Желейкина рассказывала о собственном непотребстве безо всякого стыда, Сашенька с трудом сдерживалась от гнева.
— Франт сунул панталоны под подушку, я уселась ему на колени…
— Попрошу без гнусностей, — оборвала проститутку княгиня.
— И тут в номер постучали.
— Он заперт был?
— Да, я всегда в гостиницах запираюсь на ключ. Знаю я этих коридорных — приоткроют дверь и пялятся. Франт крикнул: «Позже! Занят!» Но в ответ раздалось: «Открывай, а то без приглашения зайдем». Я узнала голос — Ломакин.
— Тоже ваш клиент?
— Один-единственный раз. Больше — ни за какие деньги.
— Почему?
— Вам лучше не знать.
— Что было дальше?
— Франт побелел. Знаками показал мне спрятаться в ванной комнате. И платье чтоб забрала с собой. Потому что замечательным был, не то что другие. Мужчины к нам как к скотине относятся, справят нужду, и проваливай. А Франт и цветы дарил, и нежности говорил, и про Лизоньку спрашивал. И даже в свой смертный час о ней подумал, о том, что пропадет без меня. Потому спрятаться и велел. Как только я закрылась, накинул халат и открыл Ломакину с Дуплетом.

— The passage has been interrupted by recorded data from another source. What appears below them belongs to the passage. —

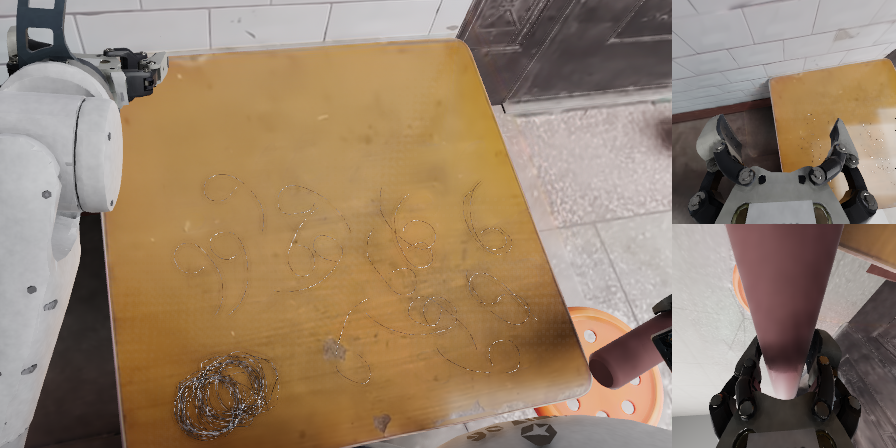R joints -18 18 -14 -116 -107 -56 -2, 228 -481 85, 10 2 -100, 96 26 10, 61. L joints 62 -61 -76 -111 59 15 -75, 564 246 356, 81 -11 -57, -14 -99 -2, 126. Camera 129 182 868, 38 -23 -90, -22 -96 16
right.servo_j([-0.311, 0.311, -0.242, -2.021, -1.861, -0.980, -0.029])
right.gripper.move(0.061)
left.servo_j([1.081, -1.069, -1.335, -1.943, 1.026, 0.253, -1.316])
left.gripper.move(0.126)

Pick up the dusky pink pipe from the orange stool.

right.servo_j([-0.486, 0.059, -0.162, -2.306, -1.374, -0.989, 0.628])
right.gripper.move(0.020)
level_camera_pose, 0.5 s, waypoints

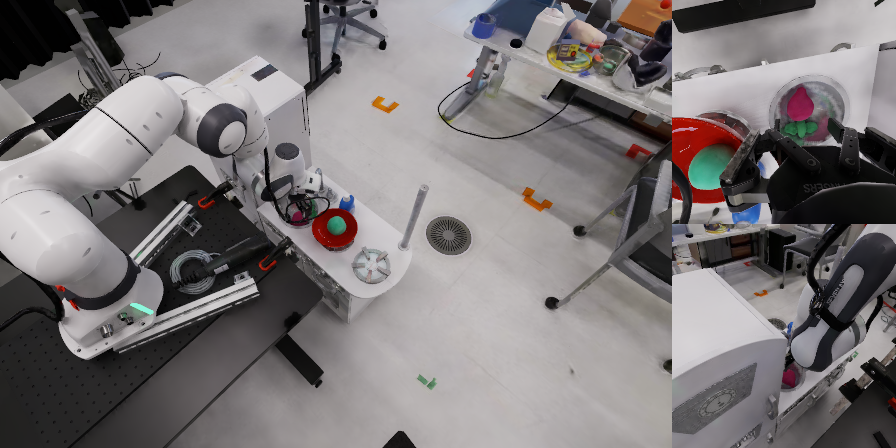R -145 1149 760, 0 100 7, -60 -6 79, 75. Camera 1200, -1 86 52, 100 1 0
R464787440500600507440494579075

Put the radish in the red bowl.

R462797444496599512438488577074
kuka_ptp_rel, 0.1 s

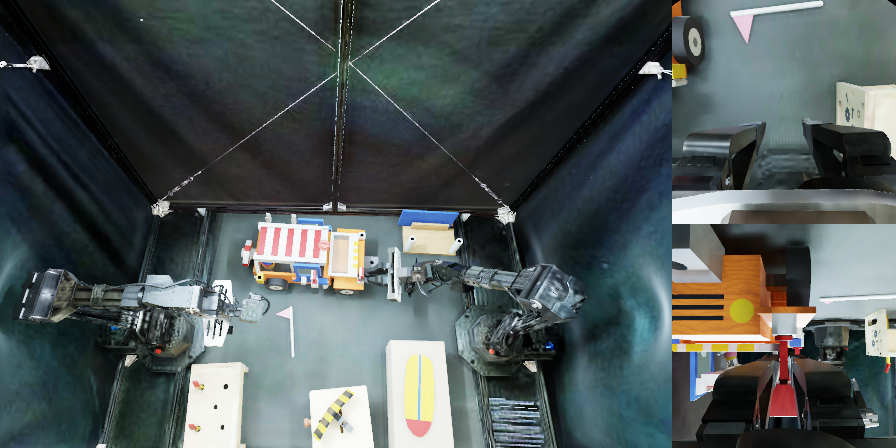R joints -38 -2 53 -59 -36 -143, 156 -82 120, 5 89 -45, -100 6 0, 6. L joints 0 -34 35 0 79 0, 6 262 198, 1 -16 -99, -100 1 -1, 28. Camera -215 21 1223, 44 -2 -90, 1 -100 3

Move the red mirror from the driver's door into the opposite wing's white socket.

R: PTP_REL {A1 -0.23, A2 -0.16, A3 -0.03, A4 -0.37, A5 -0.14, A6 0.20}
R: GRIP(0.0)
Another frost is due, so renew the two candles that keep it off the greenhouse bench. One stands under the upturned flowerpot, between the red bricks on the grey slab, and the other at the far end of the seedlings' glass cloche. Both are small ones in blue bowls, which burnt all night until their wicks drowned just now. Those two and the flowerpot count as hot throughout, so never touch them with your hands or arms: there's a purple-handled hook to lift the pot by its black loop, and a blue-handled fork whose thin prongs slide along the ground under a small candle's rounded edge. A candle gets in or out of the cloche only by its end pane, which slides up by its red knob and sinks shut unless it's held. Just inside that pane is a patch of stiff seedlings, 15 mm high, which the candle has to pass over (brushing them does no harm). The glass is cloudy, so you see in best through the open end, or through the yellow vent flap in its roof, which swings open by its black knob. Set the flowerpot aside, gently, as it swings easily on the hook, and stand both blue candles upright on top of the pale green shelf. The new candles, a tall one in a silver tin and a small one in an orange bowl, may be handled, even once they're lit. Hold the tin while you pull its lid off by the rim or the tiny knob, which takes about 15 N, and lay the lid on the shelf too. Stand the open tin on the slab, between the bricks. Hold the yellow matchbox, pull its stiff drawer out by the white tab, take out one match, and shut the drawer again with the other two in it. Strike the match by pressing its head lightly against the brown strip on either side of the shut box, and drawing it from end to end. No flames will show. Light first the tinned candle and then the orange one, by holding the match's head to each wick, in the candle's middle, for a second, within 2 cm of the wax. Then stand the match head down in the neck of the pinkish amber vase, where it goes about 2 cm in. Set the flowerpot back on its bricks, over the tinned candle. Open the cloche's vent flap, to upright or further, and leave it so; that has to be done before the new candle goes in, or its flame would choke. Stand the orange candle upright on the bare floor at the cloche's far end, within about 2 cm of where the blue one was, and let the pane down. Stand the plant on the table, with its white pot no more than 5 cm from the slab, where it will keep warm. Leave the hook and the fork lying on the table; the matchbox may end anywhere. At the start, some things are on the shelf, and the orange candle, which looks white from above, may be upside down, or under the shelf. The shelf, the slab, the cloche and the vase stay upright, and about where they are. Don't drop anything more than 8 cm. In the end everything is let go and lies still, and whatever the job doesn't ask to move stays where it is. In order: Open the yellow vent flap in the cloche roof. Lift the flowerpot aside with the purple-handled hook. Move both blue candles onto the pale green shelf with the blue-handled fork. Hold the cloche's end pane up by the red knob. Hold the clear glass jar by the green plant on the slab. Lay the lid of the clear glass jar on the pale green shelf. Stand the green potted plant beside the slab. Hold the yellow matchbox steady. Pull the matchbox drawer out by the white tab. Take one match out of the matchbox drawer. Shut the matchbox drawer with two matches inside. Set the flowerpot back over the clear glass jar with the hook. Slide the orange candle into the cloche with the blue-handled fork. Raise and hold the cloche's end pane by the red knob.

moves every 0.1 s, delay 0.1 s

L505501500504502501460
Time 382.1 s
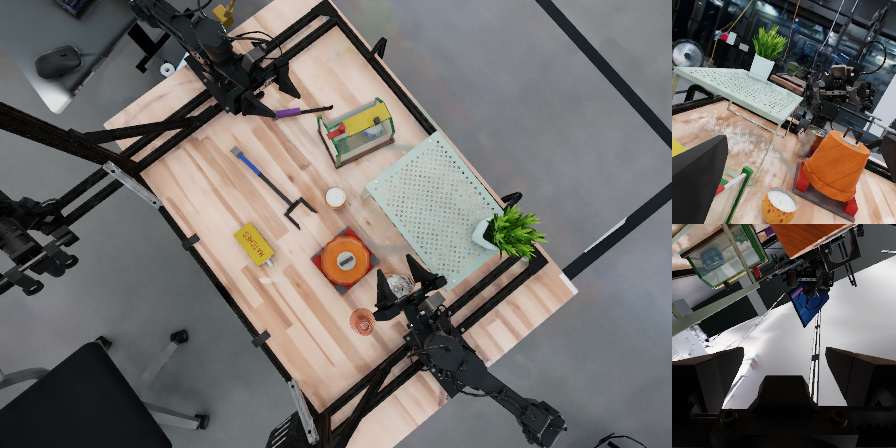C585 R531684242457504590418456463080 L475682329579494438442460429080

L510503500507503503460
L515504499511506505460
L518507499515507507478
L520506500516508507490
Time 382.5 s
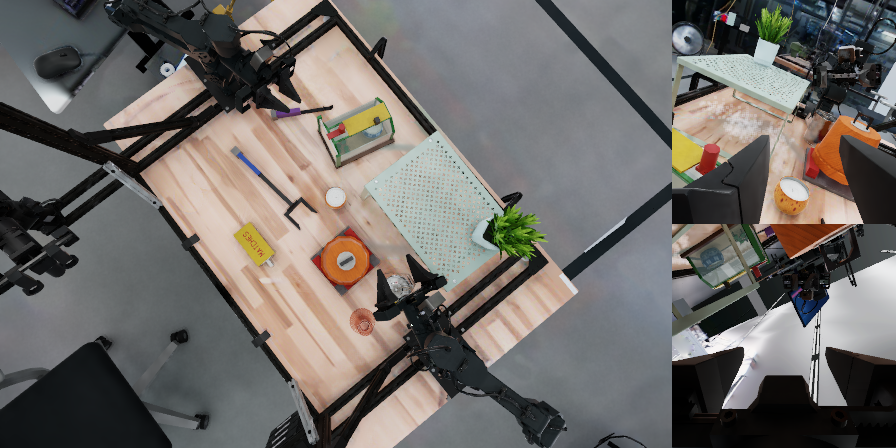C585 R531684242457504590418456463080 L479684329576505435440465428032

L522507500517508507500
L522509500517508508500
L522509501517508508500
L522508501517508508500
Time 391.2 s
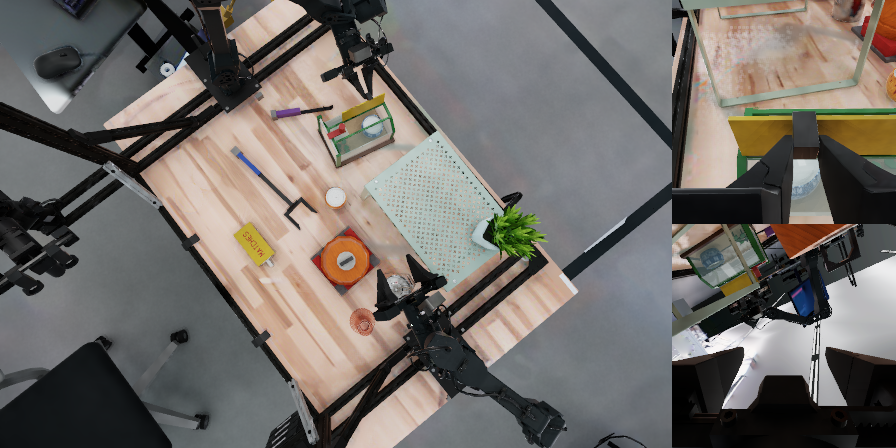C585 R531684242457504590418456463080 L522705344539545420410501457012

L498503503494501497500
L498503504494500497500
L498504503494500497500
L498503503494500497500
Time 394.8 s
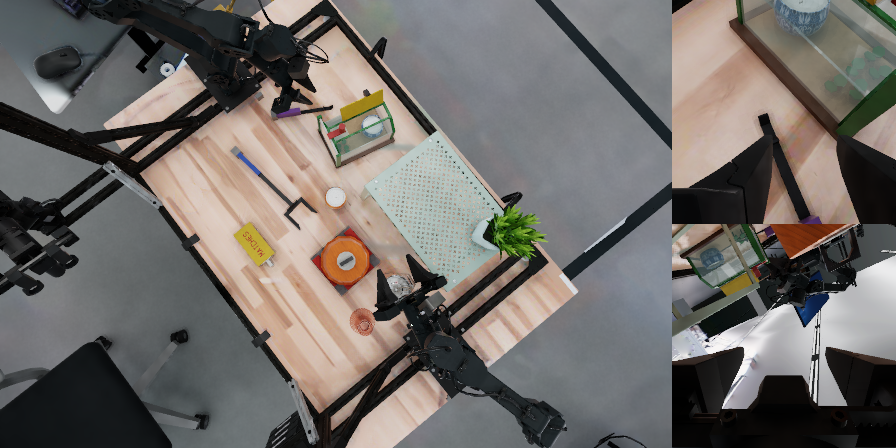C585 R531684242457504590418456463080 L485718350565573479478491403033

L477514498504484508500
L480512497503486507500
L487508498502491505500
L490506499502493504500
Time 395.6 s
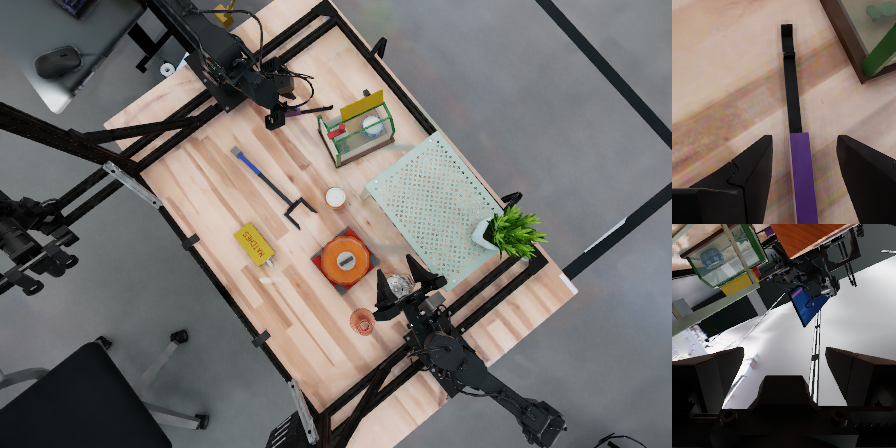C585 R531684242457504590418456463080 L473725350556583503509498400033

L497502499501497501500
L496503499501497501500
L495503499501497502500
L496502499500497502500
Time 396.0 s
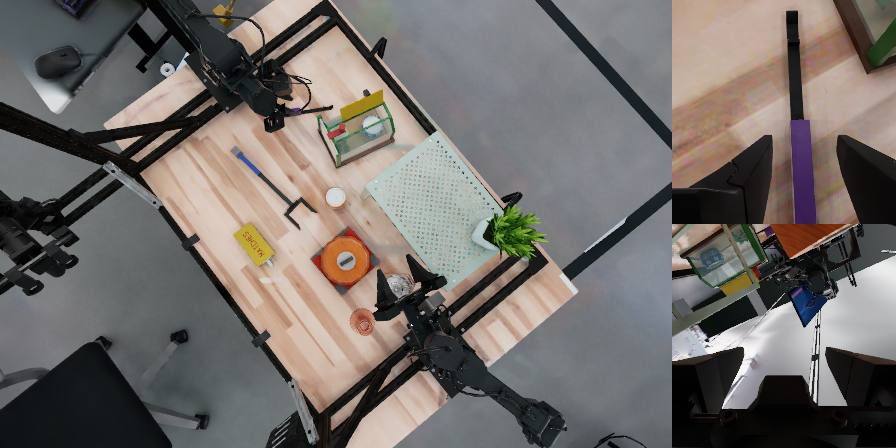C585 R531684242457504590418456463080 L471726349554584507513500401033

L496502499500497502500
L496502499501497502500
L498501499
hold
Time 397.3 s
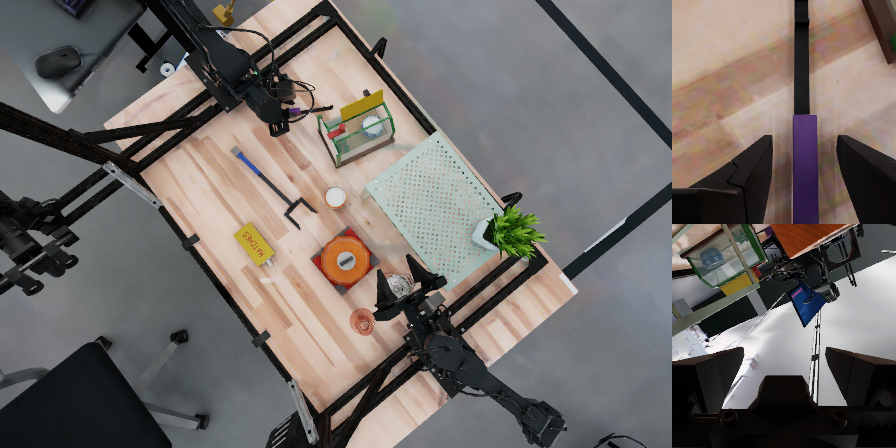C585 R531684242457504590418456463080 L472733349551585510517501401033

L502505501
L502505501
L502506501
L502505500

— А его как узнали? Тоже по голосу?
Желейкина кивнула.
— Тоже ваш клиент?
— Нам выбирать не приходится.
— Рассказывайте дальше.
— Я ничего не видела, но все слышала. Франт сперва шутить пытался: «Здорово, Ломака. Привет, Дуплет. Какими судьбами?» В ответ: «Да вот должок пришли стребовать». Франт: «Что-то не припомню, чтоб одалживал». Ломакин как закричит: «А разве не ты меня жмокнул?»
[25] И сразу выстрел. А потом я услышала грохот, будто человек на пол рухнул. Ломакин в крик: «Что ты наделал, орясина? Я в подвал его хотел сунуть, деньги чтоб вернул». Дуплет стал оправдываться: «Так он руку в карман сунул. Вдруг револьвер?» — «А ну, проверь», — велел Ломакин. «Кажись, деньжата», — сказал Дуплет. «Сколько?» — «Триста, четыреста, четыреста пятьдесят семь». Ломакин снова кричать: «Франт тридцать кусков стырил. Кто их теперь вернет?» Я услышала звук пощечины, видимо, «иван»
[26] гориллу свою ею наградил. «И что нам делать?» — спросил после паузы Дуплет. «Что, что? Заголяясь бегать!» — «Это как?» — «Я к Малышу пойду…»
— К малышу? — удивилась княгиня.
— Хозяин гостиницы, Малышев его фамилия. «А ты дуй в участок, тащи сюда Добыгина». — «А ежели не пойдет?» — спросил Дуплет. «Тогда жалованья больше не получит. Так и передай!» На мое счастье, в ванную комнату они не заглянули. И даже номер за собой на ключ не закрыли. Как только ушли, я выскочила и понеслась в номер к Степану Терентьевичу.
— Зачем?
— Из гостиницы чтоб вывел. Вдруг портье заподозрит, что у Франта была? А про панталоны второпях забыла. Как они к вам попали?
Тарусова объяснила.
— Нет, в суд не пойду, — затрясла головой Желейкина. — Тогда и меня прикончат.
— Пожалейте несчастного Шалина. Мальчику всего восемнадцать.
— А моей дочке пять. Кто ее вырастит?
— Послушайте, мой муж дружен с Крутилиным, он договорится, чтобы вас охраняли.
— А клиентов как прикажете навещать? С сыскарями в обнимку?
— Я очень прошу…
— Уходите.
— Я…
— Мне правда жаль…
У Сашеньки мелькнула мысль предложить Желейкиной денег. Но даже если та согласится, обойдется это дорого, слишком дорого. Проститутка точно не бедствует, porte-monnaie, когда-то принадлежавшее Франту, разрывалось от купюр.
Porte-monnaie!
— Пожалуй, я вашего дворника отправлю на Большую Морскую, — вместо прощания огорошила «бланковую» Сашенька. — Агенты проведут обыск, найдут porte-monnaie крокодиловой кожи. Оно ведь Франту принадлежало?
— Да, — потупилась Желейкина. — Ломакин его на пол бросил. А я прихватила. На память…
— Кто знает, в чем полиция вас обвинит? Только ли в краже porte-monnaie? Могут и убийство приписать.